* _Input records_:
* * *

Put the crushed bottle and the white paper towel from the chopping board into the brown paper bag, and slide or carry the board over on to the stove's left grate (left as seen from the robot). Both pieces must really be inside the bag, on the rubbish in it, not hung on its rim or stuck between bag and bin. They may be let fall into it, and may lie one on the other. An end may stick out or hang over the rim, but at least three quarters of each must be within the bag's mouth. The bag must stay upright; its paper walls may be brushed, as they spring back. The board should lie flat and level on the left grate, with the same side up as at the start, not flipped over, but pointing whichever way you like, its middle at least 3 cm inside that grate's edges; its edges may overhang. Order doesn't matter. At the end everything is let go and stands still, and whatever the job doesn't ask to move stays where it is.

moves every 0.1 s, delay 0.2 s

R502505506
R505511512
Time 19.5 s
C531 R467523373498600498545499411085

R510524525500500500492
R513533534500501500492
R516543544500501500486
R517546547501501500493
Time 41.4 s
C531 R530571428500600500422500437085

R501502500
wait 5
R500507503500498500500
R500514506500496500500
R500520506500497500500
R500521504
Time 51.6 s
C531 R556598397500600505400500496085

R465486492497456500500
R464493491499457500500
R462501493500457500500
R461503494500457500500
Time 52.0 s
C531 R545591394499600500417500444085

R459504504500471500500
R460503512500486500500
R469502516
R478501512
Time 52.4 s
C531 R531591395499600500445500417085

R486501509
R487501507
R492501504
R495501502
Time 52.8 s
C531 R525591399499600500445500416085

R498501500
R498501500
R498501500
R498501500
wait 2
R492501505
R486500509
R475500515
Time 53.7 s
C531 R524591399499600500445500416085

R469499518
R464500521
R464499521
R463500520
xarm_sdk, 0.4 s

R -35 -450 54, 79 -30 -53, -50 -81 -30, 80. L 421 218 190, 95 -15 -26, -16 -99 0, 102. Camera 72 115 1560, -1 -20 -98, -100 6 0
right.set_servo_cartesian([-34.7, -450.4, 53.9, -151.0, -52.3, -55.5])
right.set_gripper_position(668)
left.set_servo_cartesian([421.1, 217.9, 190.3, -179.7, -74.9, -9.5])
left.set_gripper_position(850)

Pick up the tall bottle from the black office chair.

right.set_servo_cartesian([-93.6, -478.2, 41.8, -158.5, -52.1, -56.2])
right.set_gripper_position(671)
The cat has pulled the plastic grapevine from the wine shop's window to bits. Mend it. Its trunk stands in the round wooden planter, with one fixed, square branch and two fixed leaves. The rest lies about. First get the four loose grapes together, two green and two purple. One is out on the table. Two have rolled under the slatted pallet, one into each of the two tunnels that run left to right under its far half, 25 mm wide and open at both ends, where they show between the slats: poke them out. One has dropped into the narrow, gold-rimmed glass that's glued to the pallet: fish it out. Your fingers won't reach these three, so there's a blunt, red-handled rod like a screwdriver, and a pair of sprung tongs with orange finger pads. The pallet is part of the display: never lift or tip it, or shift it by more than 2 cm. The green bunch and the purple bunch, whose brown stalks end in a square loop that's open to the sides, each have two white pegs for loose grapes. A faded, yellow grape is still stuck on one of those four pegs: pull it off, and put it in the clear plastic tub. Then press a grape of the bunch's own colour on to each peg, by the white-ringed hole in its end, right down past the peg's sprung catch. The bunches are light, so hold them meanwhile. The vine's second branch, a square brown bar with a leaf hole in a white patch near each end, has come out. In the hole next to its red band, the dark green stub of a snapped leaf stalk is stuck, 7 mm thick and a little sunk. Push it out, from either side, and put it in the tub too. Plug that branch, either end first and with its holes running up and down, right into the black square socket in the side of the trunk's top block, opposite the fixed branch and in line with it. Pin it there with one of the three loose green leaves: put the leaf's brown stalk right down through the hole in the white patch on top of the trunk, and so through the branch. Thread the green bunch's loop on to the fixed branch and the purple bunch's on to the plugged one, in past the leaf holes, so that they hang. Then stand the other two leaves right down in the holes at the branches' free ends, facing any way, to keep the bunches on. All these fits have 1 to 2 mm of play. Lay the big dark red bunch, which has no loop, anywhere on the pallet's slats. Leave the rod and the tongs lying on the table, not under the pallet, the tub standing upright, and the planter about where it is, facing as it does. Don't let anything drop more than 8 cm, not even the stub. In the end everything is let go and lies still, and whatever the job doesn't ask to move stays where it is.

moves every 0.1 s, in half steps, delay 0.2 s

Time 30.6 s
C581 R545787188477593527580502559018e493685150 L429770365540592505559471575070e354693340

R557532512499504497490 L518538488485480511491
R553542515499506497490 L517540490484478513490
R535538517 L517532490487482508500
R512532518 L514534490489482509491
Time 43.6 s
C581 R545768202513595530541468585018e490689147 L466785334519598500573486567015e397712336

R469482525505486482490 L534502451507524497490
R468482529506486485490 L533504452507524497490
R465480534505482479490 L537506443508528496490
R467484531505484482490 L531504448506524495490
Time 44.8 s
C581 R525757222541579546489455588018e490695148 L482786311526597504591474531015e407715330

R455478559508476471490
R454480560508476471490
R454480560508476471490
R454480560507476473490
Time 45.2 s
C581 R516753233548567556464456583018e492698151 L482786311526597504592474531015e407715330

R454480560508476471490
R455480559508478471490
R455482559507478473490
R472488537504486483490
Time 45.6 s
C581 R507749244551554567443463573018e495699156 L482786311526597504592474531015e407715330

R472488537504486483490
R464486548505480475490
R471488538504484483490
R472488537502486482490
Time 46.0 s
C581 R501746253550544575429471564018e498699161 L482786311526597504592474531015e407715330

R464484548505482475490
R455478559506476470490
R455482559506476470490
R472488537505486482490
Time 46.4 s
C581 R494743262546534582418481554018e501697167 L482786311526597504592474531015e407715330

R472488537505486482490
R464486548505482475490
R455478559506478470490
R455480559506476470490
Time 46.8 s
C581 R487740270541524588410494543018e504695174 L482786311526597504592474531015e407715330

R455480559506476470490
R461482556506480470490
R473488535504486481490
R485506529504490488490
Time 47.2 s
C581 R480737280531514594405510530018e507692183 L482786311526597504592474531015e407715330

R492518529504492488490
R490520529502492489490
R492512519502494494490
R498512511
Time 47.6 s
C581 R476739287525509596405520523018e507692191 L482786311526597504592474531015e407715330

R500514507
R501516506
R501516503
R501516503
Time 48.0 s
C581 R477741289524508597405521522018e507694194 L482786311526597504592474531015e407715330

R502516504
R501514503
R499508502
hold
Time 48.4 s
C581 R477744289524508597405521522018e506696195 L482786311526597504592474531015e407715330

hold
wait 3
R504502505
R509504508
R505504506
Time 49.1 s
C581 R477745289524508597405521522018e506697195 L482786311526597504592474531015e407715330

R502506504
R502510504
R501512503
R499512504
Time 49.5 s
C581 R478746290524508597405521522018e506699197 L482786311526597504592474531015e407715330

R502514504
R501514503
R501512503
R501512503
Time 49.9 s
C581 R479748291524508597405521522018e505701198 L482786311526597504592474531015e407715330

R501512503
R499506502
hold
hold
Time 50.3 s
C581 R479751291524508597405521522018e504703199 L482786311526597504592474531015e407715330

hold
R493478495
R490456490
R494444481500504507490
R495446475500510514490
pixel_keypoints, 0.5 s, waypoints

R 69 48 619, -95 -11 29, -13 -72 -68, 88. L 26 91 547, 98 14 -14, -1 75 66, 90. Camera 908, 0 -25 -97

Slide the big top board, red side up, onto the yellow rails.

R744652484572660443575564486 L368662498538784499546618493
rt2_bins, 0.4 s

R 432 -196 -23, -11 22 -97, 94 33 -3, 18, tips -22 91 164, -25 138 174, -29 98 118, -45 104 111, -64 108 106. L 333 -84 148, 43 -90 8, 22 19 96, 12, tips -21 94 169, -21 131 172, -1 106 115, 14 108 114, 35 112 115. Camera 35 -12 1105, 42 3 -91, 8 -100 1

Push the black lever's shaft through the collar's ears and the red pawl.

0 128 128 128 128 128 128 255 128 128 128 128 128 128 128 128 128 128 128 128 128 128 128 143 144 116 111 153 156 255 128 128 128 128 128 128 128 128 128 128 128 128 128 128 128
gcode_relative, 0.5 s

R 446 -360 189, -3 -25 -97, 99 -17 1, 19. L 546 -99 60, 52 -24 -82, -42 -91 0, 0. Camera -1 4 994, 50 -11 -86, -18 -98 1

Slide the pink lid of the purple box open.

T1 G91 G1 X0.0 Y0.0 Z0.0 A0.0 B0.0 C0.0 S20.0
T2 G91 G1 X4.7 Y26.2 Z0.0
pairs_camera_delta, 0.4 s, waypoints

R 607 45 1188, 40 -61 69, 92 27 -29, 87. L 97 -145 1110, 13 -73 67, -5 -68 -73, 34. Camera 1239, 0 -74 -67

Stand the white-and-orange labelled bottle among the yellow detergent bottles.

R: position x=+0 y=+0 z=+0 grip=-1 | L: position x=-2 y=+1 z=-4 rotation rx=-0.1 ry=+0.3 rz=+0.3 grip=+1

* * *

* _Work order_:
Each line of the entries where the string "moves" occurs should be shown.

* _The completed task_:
moves every 0.1 s, delay 0.2 s
moves every 0.1 s, in half steps, delay 0.2 s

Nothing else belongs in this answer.